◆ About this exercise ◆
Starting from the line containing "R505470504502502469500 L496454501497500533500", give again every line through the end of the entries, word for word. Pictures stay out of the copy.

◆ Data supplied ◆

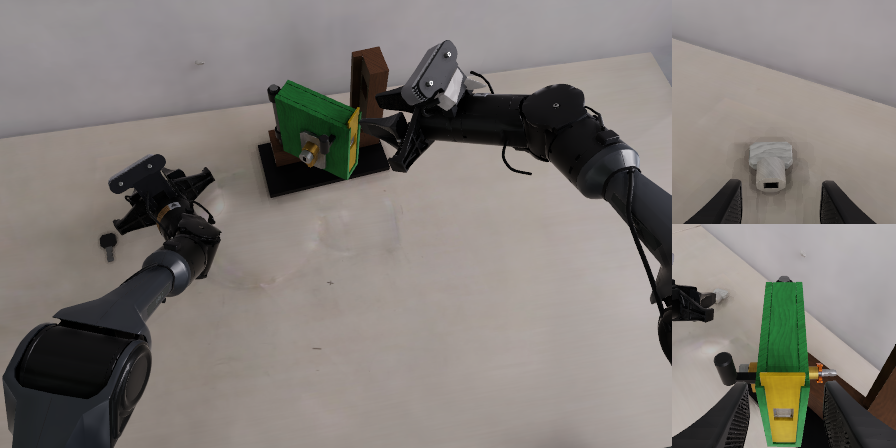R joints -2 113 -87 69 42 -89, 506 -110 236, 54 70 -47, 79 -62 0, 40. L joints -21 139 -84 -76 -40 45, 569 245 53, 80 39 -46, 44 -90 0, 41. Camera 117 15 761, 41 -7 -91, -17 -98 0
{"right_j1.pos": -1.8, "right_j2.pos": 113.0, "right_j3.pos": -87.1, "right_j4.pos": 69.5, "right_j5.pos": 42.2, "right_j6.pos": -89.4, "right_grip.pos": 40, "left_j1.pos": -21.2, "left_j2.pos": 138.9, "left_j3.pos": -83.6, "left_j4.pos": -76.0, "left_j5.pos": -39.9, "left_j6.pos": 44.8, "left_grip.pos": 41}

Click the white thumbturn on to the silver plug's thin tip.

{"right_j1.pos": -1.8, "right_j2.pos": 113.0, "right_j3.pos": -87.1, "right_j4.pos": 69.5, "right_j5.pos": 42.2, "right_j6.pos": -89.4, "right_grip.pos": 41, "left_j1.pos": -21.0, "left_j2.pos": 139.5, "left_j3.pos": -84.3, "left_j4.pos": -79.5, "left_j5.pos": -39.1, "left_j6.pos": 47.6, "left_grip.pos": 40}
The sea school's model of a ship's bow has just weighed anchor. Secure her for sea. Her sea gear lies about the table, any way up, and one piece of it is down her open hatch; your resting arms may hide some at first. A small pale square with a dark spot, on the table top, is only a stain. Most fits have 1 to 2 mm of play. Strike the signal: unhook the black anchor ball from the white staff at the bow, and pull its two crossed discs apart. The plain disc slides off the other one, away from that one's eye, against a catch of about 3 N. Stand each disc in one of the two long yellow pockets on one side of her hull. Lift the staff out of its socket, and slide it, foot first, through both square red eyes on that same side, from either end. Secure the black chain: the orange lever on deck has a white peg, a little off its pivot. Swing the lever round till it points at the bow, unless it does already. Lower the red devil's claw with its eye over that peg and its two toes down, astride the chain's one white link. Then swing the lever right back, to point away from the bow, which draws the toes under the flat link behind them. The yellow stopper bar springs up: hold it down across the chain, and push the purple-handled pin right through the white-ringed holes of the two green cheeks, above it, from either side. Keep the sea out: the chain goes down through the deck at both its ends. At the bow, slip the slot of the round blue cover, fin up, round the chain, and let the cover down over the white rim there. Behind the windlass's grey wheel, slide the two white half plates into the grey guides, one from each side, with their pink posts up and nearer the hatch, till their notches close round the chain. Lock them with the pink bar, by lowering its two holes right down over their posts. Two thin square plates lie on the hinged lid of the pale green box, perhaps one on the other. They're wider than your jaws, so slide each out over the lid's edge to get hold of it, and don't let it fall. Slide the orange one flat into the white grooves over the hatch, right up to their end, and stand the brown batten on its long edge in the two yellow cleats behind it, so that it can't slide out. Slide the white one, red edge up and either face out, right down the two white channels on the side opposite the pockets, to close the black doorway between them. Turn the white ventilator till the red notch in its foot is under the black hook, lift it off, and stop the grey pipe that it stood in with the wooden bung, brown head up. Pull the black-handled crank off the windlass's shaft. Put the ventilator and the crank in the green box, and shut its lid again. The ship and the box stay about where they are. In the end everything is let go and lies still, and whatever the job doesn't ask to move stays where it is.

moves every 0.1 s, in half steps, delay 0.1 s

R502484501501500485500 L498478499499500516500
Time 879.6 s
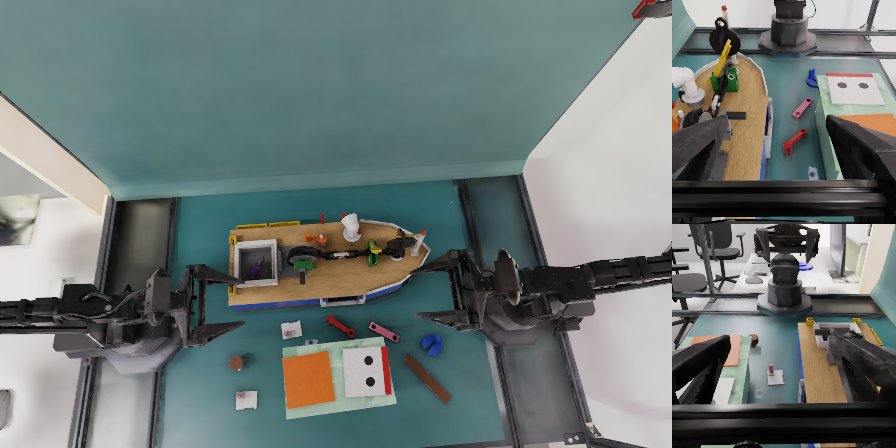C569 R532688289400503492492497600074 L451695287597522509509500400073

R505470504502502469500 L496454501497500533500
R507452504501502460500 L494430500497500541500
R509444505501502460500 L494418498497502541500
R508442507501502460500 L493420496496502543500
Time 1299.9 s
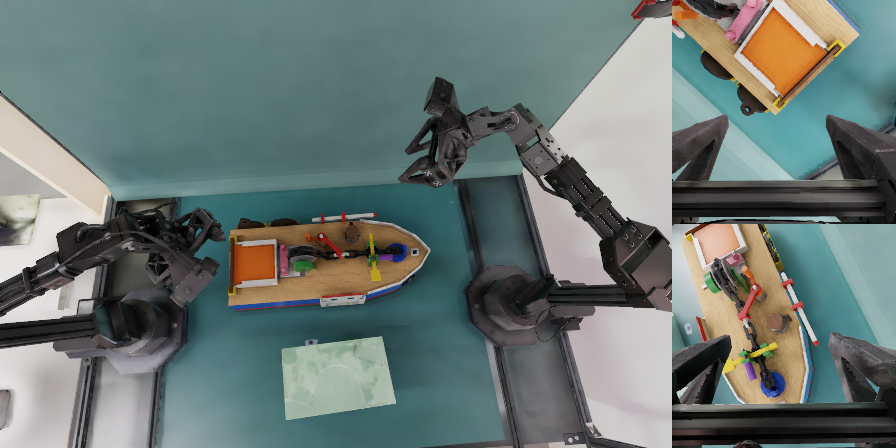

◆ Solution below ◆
R505470504502502469500 L496454501497500533500
R507452504501502460500 L494430500497500541500
R509444505501502460500 L494418498497502541500
R508442507501502460500 L493420496496502543500
Time 1299.9 s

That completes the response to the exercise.